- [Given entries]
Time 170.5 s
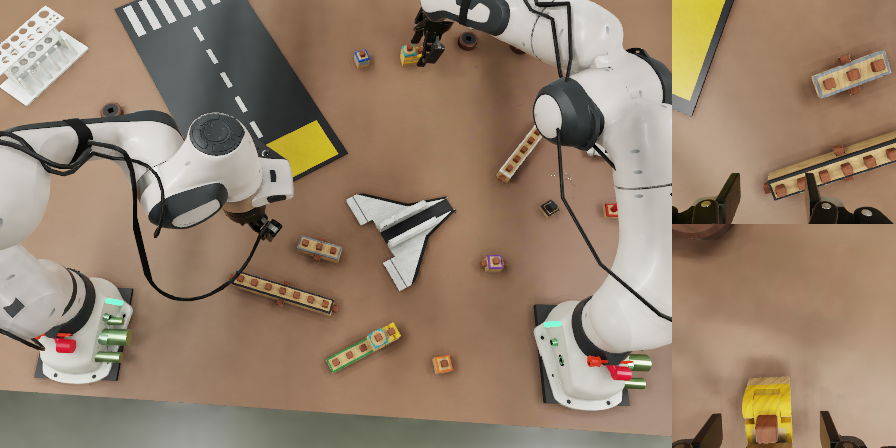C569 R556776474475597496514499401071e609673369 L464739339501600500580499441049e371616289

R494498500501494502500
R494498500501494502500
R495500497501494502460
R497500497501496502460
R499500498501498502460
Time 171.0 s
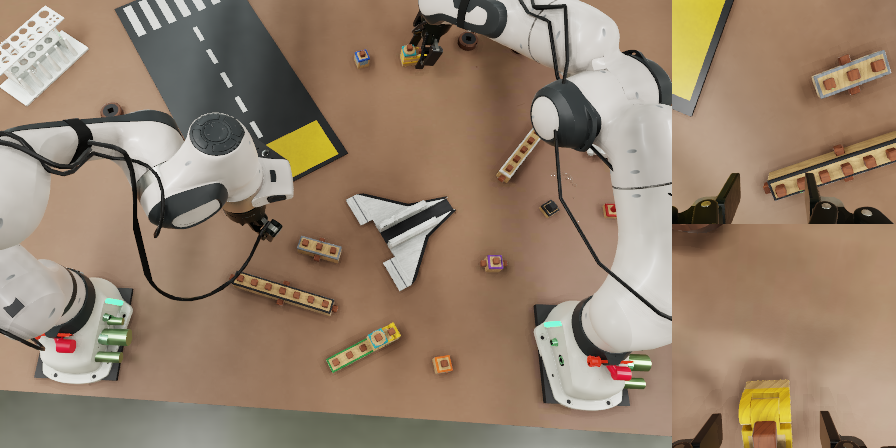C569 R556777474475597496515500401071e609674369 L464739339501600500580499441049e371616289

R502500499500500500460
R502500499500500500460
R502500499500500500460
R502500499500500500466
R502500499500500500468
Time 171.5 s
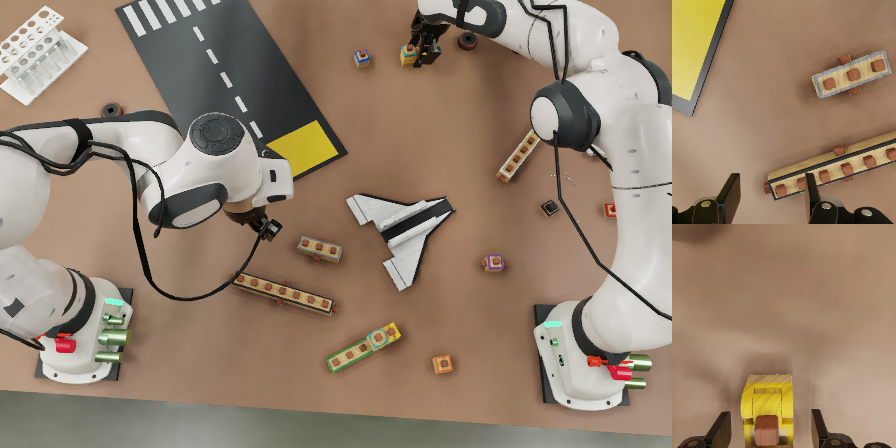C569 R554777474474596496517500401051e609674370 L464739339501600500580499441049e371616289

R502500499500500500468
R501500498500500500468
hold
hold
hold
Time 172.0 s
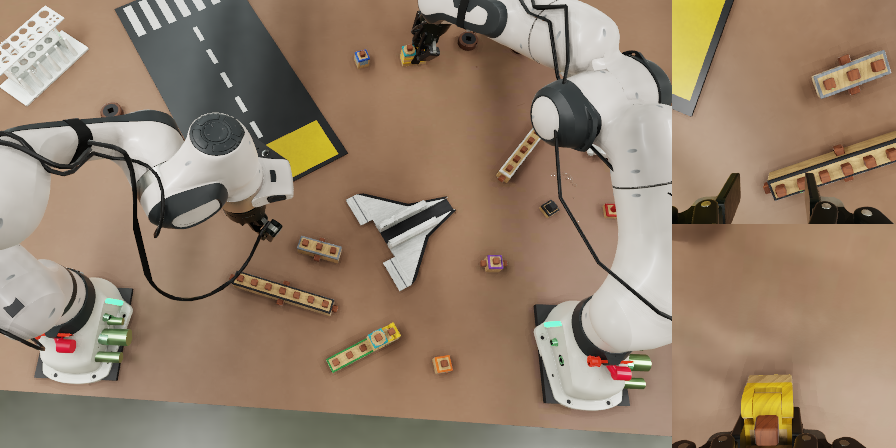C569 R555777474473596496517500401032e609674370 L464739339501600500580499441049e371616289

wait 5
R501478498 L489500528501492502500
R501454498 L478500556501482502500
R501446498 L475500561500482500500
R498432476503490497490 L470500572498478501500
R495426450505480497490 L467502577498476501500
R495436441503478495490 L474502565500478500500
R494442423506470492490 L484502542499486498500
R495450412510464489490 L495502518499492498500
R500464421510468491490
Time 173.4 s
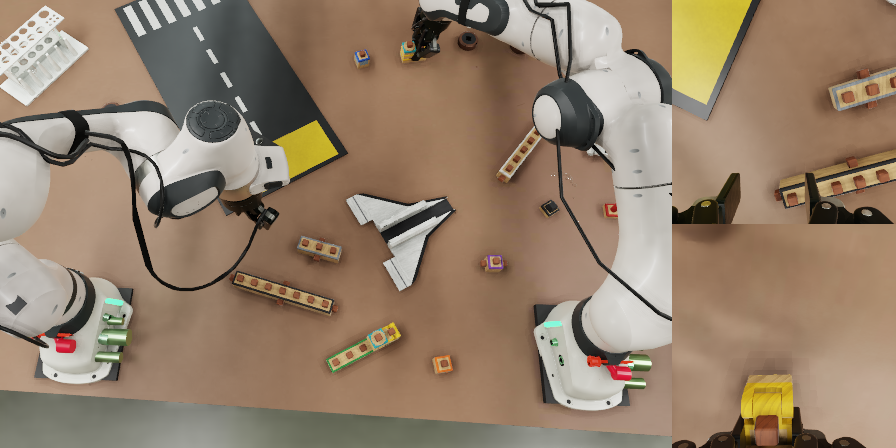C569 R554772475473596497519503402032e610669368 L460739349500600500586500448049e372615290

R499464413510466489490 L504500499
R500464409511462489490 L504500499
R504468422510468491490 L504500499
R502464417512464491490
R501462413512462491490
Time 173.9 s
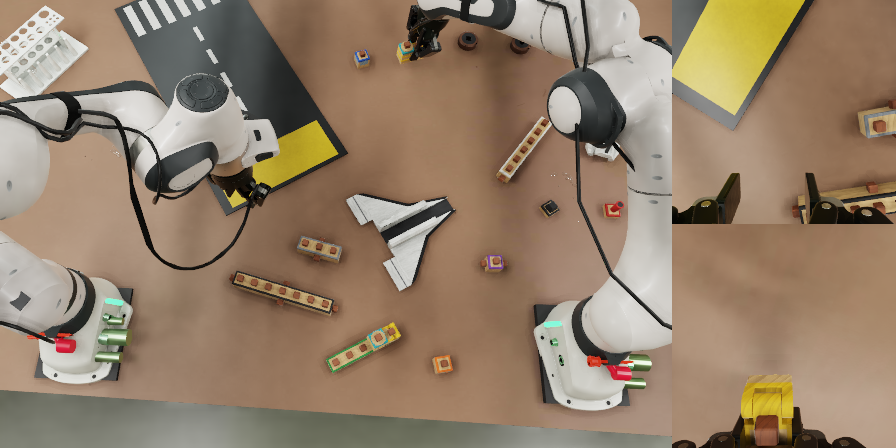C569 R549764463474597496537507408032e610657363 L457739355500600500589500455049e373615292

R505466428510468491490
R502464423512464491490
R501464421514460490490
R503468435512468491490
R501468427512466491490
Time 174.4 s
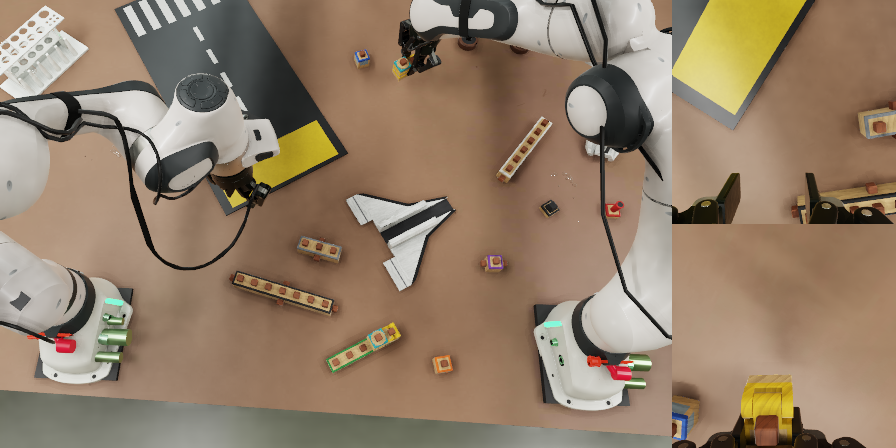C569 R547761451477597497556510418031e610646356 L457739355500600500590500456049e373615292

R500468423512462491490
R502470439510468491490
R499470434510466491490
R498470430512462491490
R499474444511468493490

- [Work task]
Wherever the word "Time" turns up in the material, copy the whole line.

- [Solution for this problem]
Time 170.5 s
Time 171.0 s
Time 171.5 s
Time 172.0 s
Time 173.4 s
Time 173.9 s
Time 174.4 s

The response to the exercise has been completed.